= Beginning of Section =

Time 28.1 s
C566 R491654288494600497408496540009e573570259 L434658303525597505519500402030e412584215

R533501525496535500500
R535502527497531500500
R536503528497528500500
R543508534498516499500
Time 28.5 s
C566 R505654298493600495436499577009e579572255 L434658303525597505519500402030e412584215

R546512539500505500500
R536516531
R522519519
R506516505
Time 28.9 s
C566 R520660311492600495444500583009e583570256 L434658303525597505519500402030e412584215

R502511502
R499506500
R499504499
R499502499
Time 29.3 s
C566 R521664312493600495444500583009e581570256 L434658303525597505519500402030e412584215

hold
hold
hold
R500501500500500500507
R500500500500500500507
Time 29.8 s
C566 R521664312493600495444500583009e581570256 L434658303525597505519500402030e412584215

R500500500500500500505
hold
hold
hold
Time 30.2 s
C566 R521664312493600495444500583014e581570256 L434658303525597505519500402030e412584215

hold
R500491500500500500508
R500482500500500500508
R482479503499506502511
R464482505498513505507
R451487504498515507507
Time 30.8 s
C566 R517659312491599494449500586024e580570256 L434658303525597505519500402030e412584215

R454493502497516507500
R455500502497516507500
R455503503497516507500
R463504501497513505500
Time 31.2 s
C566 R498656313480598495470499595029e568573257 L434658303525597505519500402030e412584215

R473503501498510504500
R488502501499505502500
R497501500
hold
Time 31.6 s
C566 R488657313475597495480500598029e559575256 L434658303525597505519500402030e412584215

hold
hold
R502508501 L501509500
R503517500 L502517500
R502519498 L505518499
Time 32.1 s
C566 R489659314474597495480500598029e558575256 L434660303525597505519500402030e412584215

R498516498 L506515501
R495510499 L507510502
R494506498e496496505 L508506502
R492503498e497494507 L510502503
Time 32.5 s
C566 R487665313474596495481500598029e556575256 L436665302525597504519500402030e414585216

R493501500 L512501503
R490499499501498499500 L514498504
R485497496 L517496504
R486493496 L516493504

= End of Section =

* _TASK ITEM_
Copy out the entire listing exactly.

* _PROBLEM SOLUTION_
Time 28.1 s
C566 R491654288494600497408496540009e573570259 L434658303525597505519500402030e412584215

R533501525496535500500
R535502527497531500500
R536503528497528500500
R543508534498516499500
Time 28.5 s
C566 R505654298493600495436499577009e579572255 L434658303525597505519500402030e412584215

R546512539500505500500
R536516531
R522519519
R506516505
Time 28.9 s
C566 R520660311492600495444500583009e583570256 L434658303525597505519500402030e412584215

R502511502
R499506500
R499504499
R499502499
Time 29.3 s
C566 R521664312493600495444500583009e581570256 L434658303525597505519500402030e412584215

hold
hold
hold
R500501500500500500507
R500500500500500500507
Time 29.8 s
C566 R521664312493600495444500583009e581570256 L434658303525597505519500402030e412584215

R500500500500500500505
hold
hold
hold
Time 30.2 s
C566 R521664312493600495444500583014e581570256 L434658303525597505519500402030e412584215

hold
R500491500500500500508
R500482500500500500508
R482479503499506502511
R464482505498513505507
R451487504498515507507
Time 30.8 s
C566 R517659312491599494449500586024e580570256 L434658303525597505519500402030e412584215

R454493502497516507500
R455500502497516507500
R455503503497516507500
R463504501497513505500
Time 31.2 s
C566 R498656313480598495470499595029e568573257 L434658303525597505519500402030e412584215

R473503501498510504500
R488502501499505502500
R497501500
hold
Time 31.6 s
C566 R488657313475597495480500598029e559575256 L434658303525597505519500402030e412584215

hold
hold
R502508501 L501509500
R503517500 L502517500
R502519498 L505518499
Time 32.1 s
C566 R489659314474597495480500598029e558575256 L434660303525597505519500402030e412584215

R498516498 L506515501
R495510499 L507510502
R494506498e496496505 L508506502
R492503498e497494507 L510502503
Time 32.5 s
C566 R487665313474596495481500598029e556575256 L436665302525597504519500402030e414585216

R493501500 L512501503
R490499499501498499500 L514498504
R485497496 L517496504
R486493496 L516493504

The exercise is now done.